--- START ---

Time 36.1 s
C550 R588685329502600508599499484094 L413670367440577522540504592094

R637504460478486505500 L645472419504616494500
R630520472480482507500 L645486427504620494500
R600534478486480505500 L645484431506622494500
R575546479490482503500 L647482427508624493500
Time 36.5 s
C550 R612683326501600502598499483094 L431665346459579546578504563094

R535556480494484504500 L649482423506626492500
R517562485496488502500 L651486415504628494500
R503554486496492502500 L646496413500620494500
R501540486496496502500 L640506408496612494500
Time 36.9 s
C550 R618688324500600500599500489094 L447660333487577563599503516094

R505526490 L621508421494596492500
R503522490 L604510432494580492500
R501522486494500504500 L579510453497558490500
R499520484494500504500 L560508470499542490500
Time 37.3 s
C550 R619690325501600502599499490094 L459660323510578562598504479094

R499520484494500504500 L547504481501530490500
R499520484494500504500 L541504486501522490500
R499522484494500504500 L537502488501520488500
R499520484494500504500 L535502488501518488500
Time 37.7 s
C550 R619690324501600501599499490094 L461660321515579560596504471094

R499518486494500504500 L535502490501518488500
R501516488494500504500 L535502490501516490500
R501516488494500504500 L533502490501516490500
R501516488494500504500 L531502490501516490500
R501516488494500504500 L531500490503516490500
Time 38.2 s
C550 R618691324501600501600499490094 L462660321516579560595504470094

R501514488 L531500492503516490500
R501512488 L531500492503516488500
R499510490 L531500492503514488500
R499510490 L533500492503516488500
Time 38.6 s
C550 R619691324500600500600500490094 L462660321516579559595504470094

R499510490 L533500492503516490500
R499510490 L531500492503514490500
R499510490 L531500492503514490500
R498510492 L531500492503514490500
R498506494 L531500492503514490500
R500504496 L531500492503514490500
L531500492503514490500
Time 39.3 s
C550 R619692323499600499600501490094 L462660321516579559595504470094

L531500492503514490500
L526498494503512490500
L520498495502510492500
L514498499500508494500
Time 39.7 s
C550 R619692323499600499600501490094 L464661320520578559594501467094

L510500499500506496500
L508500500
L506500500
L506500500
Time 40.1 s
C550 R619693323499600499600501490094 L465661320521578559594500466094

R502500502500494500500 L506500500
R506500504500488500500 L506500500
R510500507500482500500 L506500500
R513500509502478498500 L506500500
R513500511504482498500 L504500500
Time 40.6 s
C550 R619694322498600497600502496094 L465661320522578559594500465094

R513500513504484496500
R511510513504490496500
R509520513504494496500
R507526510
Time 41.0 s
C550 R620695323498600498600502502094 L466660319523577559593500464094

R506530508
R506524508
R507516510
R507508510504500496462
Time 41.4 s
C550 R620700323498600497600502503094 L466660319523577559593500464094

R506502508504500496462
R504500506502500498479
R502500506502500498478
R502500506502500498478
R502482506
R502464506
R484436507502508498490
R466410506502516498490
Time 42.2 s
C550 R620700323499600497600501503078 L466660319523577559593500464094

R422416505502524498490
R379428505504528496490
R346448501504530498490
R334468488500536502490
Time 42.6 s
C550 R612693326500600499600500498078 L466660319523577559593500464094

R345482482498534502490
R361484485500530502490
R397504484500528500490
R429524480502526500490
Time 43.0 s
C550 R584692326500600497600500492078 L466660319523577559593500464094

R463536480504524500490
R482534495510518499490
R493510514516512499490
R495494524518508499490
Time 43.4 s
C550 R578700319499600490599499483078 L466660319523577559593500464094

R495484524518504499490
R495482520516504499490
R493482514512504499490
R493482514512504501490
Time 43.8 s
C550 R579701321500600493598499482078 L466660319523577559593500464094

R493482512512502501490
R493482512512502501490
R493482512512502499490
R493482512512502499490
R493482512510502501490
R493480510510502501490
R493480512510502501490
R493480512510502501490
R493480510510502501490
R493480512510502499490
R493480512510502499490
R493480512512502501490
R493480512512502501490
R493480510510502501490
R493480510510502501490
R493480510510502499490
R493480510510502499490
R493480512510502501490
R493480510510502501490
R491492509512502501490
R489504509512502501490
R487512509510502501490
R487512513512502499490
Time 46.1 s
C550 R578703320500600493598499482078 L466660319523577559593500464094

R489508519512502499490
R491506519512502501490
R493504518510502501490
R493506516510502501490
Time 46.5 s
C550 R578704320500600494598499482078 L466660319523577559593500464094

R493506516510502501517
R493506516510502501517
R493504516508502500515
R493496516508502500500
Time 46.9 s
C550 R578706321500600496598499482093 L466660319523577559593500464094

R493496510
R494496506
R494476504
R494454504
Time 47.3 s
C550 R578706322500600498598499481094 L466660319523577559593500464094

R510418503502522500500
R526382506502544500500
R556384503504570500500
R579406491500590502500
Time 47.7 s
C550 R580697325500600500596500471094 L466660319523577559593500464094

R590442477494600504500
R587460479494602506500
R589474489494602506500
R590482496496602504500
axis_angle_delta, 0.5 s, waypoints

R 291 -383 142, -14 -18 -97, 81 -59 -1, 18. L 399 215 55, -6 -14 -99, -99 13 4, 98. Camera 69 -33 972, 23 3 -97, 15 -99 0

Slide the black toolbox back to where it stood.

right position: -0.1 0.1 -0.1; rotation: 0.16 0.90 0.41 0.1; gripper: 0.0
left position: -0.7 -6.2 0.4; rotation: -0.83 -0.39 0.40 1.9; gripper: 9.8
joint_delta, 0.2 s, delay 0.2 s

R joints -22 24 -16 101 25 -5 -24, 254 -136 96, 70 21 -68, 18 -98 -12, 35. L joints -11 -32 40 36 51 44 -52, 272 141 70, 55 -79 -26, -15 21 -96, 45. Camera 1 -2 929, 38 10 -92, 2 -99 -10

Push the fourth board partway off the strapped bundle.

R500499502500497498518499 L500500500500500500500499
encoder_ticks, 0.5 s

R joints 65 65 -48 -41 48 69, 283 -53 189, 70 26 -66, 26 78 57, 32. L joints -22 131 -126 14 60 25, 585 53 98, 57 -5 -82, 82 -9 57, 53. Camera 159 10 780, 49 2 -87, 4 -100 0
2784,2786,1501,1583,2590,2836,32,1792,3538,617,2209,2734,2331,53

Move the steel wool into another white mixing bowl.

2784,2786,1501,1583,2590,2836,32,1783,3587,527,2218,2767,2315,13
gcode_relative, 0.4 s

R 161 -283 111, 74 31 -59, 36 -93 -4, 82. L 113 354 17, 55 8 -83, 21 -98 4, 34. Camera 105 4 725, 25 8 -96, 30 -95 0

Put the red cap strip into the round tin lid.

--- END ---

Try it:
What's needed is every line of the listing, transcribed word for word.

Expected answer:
Time 36.1 s
C550 R588685329502600508599499484094 L413670367440577522540504592094

R637504460478486505500 L645472419504616494500
R630520472480482507500 L645486427504620494500
R600534478486480505500 L645484431506622494500
R575546479490482503500 L647482427508624493500
Time 36.5 s
C550 R612683326501600502598499483094 L431665346459579546578504563094

R535556480494484504500 L649482423506626492500
R517562485496488502500 L651486415504628494500
R503554486496492502500 L646496413500620494500
R501540486496496502500 L640506408496612494500
Time 36.9 s
C550 R618688324500600500599500489094 L447660333487577563599503516094

R505526490 L621508421494596492500
R503522490 L604510432494580492500
R501522486494500504500 L579510453497558490500
R499520484494500504500 L560508470499542490500
Time 37.3 s
C550 R619690325501600502599499490094 L459660323510578562598504479094

R499520484494500504500 L547504481501530490500
R499520484494500504500 L541504486501522490500
R499522484494500504500 L537502488501520488500
R499520484494500504500 L535502488501518488500
Time 37.7 s
C550 R619690324501600501599499490094 L461660321515579560596504471094

R499518486494500504500 L535502490501518488500
R501516488494500504500 L535502490501516490500
R501516488494500504500 L533502490501516490500
R501516488494500504500 L531502490501516490500
R501516488494500504500 L531500490503516490500
Time 38.2 s
C550 R618691324501600501600499490094 L462660321516579560595504470094

R501514488 L531500492503516490500
R501512488 L531500492503516488500
R499510490 L531500492503514488500
R499510490 L533500492503516488500
Time 38.6 s
C550 R619691324500600500600500490094 L462660321516579559595504470094

R499510490 L533500492503516490500
R499510490 L531500492503514490500
R499510490 L531500492503514490500
R498510492 L531500492503514490500
R498506494 L531500492503514490500
R500504496 L531500492503514490500
L531500492503514490500
Time 39.3 s
C550 R619692323499600499600501490094 L462660321516579559595504470094

L531500492503514490500
L526498494503512490500
L520498495502510492500
L514498499500508494500
Time 39.7 s
C550 R619692323499600499600501490094 L464661320520578559594501467094

L510500499500506496500
L508500500
L506500500
L506500500
Time 40.1 s
C550 R619693323499600499600501490094 L465661320521578559594500466094

R502500502500494500500 L506500500
R506500504500488500500 L506500500
R510500507500482500500 L506500500
R513500509502478498500 L506500500
R513500511504482498500 L504500500
Time 40.6 s
C550 R619694322498600497600502496094 L465661320522578559594500465094

R513500513504484496500
R511510513504490496500
R509520513504494496500
R507526510
Time 41.0 s
C550 R620695323498600498600502502094 L466660319523577559593500464094

R506530508
R506524508
R507516510
R507508510504500496462
Time 41.4 s
C550 R620700323498600497600502503094 L466660319523577559593500464094

R506502508504500496462
R504500506502500498479
R502500506502500498478
R502500506502500498478
R502482506
R502464506
R484436507502508498490
R466410506502516498490
Time 42.2 s
C550 R620700323499600497600501503078 L466660319523577559593500464094

R422416505502524498490
R379428505504528496490
R346448501504530498490
R334468488500536502490
Time 42.6 s
C550 R612693326500600499600500498078 L466660319523577559593500464094

R345482482498534502490
R361484485500530502490
R397504484500528500490
R429524480502526500490
Time 43.0 s
C550 R584692326500600497600500492078 L466660319523577559593500464094

R463536480504524500490
R482534495510518499490
R493510514516512499490
R495494524518508499490
Time 43.4 s
C550 R578700319499600490599499483078 L466660319523577559593500464094

R495484524518504499490
R495482520516504499490
R493482514512504499490
R493482514512504501490
Time 43.8 s
C550 R579701321500600493598499482078 L466660319523577559593500464094

R493482512512502501490
R493482512512502501490
R493482512512502499490
R493482512512502499490
R493482512510502501490
R493480510510502501490
R493480512510502501490
R493480512510502501490
R493480510510502501490
R493480512510502499490
R493480512510502499490
R493480512512502501490
R493480512512502501490
R493480510510502501490
R493480510510502501490
R493480510510502499490
R493480510510502499490
R493480512510502501490
R493480510510502501490
R491492509512502501490
R489504509512502501490
R487512509510502501490
R487512513512502499490
Time 46.1 s
C550 R578703320500600493598499482078 L466660319523577559593500464094

R489508519512502499490
R491506519512502501490
R493504518510502501490
R493506516510502501490
Time 46.5 s
C550 R578704320500600494598499482078 L466660319523577559593500464094

R493506516510502501517
R493506516510502501517
R493504516508502500515
R493496516508502500500
Time 46.9 s
C550 R578706321500600496598499482093 L466660319523577559593500464094

R493496510
R494496506
R494476504
R494454504
Time 47.3 s
C550 R578706322500600498598499481094 L466660319523577559593500464094

R510418503502522500500
R526382506502544500500
R556384503504570500500
R579406491500590502500
Time 47.7 s
C550 R580697325500600500596500471094 L466660319523577559593500464094

R590442477494600504500
R587460479494602506500
R589474489494602506500
R590482496496602504500
axis_angle_delta, 0.5 s, waypoints

R 291 -383 142, -14 -18 -97, 81 -59 -1, 18. L 399 215 55, -6 -14 -99, -99 13 4, 98. Camera 69 -33 972, 23 3 -97, 15 -99 0

Slide the black toolbox back to where it stood.

right position: -0.1 0.1 -0.1; rotation: 0.16 0.90 0.41 0.1; gripper: 0.0
left position: -0.7 -6.2 0.4; rotation: -0.83 -0.39 0.40 1.9; gripper: 9.8
joint_delta, 0.2 s, delay 0.2 s

R joints -22 24 -16 101 25 -5 -24, 254 -136 96, 70 21 -68, 18 -98 -12, 35. L joints -11 -32 40 36 51 44 -52, 272 141 70, 55 -79 -26, -15 21 -96, 45. Camera 1 -2 929, 38 10 -92, 2 -99 -10

Push the fourth board partway off the strapped bundle.

R500499502500497498518499 L500500500500500500500499
encoder_ticks, 0.5 s

R joints 65 65 -48 -41 48 69, 283 -53 189, 70 26 -66, 26 78 57, 32. L joints -22 131 -126 14 60 25, 585 53 98, 57 -5 -82, 82 -9 57, 53. Camera 159 10 780, 49 2 -87, 4 -100 0
2784,2786,1501,1583,2590,2836,32,1792,3538,617,2209,2734,2331,53

Move the steel wool into another white mixing bowl.

2784,2786,1501,1583,2590,2836,32,1783,3587,527,2218,2767,2315,13
gcode_relative, 0.4 s

R 161 -283 111, 74 31 -59, 36 -93 -4, 82. L 113 354 17, 55 8 -83, 21 -98 4, 34. Camera 105 4 725, 25 8 -96, 30 -95 0

Put the red cap strip into the round tin lid.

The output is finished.